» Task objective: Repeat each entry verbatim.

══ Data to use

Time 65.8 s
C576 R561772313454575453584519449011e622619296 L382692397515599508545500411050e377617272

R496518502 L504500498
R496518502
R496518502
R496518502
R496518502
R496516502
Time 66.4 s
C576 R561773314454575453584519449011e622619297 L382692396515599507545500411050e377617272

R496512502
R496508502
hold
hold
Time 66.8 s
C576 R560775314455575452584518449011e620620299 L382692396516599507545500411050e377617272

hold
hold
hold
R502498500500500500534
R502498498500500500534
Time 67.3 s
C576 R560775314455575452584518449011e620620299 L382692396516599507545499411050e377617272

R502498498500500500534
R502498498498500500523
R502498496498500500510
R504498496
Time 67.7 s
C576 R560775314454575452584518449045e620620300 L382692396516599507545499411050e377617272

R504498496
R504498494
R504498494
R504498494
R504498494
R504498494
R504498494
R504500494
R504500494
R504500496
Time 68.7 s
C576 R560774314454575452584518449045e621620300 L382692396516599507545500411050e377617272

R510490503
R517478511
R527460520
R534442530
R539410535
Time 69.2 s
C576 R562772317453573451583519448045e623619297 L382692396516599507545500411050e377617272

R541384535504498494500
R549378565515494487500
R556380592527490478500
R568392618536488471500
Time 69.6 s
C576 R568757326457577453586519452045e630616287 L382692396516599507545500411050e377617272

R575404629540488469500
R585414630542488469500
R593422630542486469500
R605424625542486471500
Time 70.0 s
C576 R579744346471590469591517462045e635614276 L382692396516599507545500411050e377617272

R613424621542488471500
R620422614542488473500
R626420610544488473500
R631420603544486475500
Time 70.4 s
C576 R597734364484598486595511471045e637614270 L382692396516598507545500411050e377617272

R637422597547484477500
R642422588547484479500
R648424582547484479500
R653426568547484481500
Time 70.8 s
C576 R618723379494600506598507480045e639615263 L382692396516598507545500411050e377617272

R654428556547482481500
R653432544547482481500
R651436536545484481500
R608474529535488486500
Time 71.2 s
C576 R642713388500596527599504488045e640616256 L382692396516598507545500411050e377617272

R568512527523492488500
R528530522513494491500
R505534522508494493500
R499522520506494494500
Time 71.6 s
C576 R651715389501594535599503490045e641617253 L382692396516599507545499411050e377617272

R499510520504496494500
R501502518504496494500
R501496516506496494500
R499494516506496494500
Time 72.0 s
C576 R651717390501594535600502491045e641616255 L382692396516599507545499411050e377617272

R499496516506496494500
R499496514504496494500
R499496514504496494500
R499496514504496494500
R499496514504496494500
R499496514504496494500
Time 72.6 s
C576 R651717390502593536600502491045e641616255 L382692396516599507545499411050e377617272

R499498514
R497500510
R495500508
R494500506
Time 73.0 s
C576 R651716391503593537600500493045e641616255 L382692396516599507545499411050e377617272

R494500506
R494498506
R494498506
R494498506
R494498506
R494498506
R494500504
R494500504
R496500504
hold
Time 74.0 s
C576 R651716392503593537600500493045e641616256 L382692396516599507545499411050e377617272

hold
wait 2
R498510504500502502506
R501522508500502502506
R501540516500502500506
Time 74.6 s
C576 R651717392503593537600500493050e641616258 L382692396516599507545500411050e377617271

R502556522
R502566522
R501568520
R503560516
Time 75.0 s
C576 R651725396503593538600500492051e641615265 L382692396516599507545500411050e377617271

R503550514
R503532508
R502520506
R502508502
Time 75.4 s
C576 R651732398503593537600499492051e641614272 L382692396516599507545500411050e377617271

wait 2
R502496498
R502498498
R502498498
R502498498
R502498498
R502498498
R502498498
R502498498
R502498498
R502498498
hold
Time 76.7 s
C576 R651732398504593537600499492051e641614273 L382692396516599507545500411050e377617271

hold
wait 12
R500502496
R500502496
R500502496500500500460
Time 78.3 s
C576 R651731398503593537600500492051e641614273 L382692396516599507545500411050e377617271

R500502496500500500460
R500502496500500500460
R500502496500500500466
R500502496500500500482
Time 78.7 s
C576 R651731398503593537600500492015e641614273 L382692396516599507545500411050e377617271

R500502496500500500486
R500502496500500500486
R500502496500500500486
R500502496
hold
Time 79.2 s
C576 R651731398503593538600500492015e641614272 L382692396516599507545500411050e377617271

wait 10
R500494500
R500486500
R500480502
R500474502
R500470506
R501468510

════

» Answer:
Time 65.8 s
C576 R561772313454575453584519449011e622619296 L382692397515599508545500411050e377617272

R496518502 L504500498
R496518502
R496518502
R496518502
R496518502
R496516502
Time 66.4 s
C576 R561773314454575453584519449011e622619297 L382692396515599507545500411050e377617272

R496512502
R496508502
hold
hold
Time 66.8 s
C576 R560775314455575452584518449011e620620299 L382692396516599507545500411050e377617272

hold
hold
hold
R502498500500500500534
R502498498500500500534
Time 67.3 s
C576 R560775314455575452584518449011e620620299 L382692396516599507545499411050e377617272

R502498498500500500534
R502498498498500500523
R502498496498500500510
R504498496
Time 67.7 s
C576 R560775314454575452584518449045e620620300 L382692396516599507545499411050e377617272

R504498496
R504498494
R504498494
R504498494
R504498494
R504498494
R504498494
R504500494
R504500494
R504500496
Time 68.7 s
C576 R560774314454575452584518449045e621620300 L382692396516599507545500411050e377617272

R510490503
R517478511
R527460520
R534442530
R539410535
Time 69.2 s
C576 R562772317453573451583519448045e623619297 L382692396516599507545500411050e377617272

R541384535504498494500
R549378565515494487500
R556380592527490478500
R568392618536488471500
Time 69.6 s
C576 R568757326457577453586519452045e630616287 L382692396516599507545500411050e377617272

R575404629540488469500
R585414630542488469500
R593422630542486469500
R605424625542486471500
Time 70.0 s
C576 R579744346471590469591517462045e635614276 L382692396516599507545500411050e377617272

R613424621542488471500
R620422614542488473500
R626420610544488473500
R631420603544486475500
Time 70.4 s
C576 R597734364484598486595511471045e637614270 L382692396516598507545500411050e377617272

R637422597547484477500
R642422588547484479500
R648424582547484479500
R653426568547484481500
Time 70.8 s
C576 R618723379494600506598507480045e639615263 L382692396516598507545500411050e377617272

R654428556547482481500
R653432544547482481500
R651436536545484481500
R608474529535488486500
Time 71.2 s
C576 R642713388500596527599504488045e640616256 L382692396516598507545500411050e377617272

R568512527523492488500
R528530522513494491500
R505534522508494493500
R499522520506494494500
Time 71.6 s
C576 R651715389501594535599503490045e641617253 L382692396516599507545499411050e377617272

R499510520504496494500
R501502518504496494500
R501496516506496494500
R499494516506496494500
Time 72.0 s
C576 R651717390501594535600502491045e641616255 L382692396516599507545499411050e377617272

R499496516506496494500
R499496514504496494500
R499496514504496494500
R499496514504496494500
R499496514504496494500
R499496514504496494500
Time 72.6 s
C576 R651717390502593536600502491045e641616255 L382692396516599507545499411050e377617272

R499498514
R497500510
R495500508
R494500506
Time 73.0 s
C576 R651716391503593537600500493045e641616255 L382692396516599507545499411050e377617272

R494500506
R494498506
R494498506
R494498506
R494498506
R494498506
R494500504
R494500504
R496500504
hold
Time 74.0 s
C576 R651716392503593537600500493045e641616256 L382692396516599507545499411050e377617272

hold
wait 2
R498510504500502502506
R501522508500502502506
R501540516500502500506
Time 74.6 s
C576 R651717392503593537600500493050e641616258 L382692396516599507545500411050e377617271

R502556522
R502566522
R501568520
R503560516
Time 75.0 s
C576 R651725396503593538600500492051e641615265 L382692396516599507545500411050e377617271

R503550514
R503532508
R502520506
R502508502
Time 75.4 s
C576 R651732398503593537600499492051e641614272 L382692396516599507545500411050e377617271

wait 2
R502496498
R502498498
R502498498
R502498498
R502498498
R502498498
R502498498
R502498498
R502498498
R502498498
hold
Time 76.7 s
C576 R651732398504593537600499492051e641614273 L382692396516599507545500411050e377617271

hold
wait 12
R500502496
R500502496
R500502496500500500460
Time 78.3 s
C576 R651731398503593537600500492051e641614273 L382692396516599507545500411050e377617271

R500502496500500500460
R500502496500500500460
R500502496500500500466
R500502496500500500482
Time 78.7 s
C576 R651731398503593537600500492015e641614273 L382692396516599507545500411050e377617271

R500502496500500500486
R500502496500500500486
R500502496500500500486
R500502496
hold
Time 79.2 s
C576 R651731398503593538600500492015e641614272 L382692396516599507545500411050e377617271

wait 10
R500494500
R500486500
R500480502
R500474502
R500470506
R501468510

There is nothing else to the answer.